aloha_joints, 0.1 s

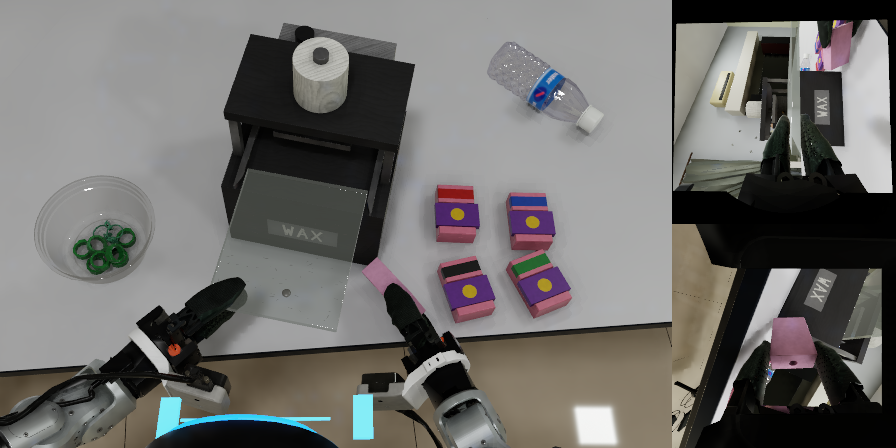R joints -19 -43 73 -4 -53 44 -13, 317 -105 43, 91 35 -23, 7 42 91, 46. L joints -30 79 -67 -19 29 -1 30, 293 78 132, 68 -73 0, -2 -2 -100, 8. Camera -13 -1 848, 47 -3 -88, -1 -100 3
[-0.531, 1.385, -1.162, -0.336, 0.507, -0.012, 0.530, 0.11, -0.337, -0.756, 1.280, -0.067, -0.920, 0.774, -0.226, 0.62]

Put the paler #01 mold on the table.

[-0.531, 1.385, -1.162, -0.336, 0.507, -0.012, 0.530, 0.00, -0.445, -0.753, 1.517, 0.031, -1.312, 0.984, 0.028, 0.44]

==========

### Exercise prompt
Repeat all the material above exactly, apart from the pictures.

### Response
aloha_joints, 0.1 s

R joints -19 -43 73 -4 -53 44 -13, 317 -105 43, 91 35 -23, 7 42 91, 46. L joints -30 79 -67 -19 29 -1 30, 293 78 132, 68 -73 0, -2 -2 -100, 8. Camera -13 -1 848, 47 -3 -88, -1 -100 3
[-0.531, 1.385, -1.162, -0.336, 0.507, -0.012, 0.530, 0.11, -0.337, -0.756, 1.280, -0.067, -0.920, 0.774, -0.226, 0.62]

Put the paler #01 mold on the table.

[-0.531, 1.385, -1.162, -0.336, 0.507, -0.012, 0.530, 0.00, -0.445, -0.753, 1.517, 0.031, -1.312, 0.984, 0.028, 0.44]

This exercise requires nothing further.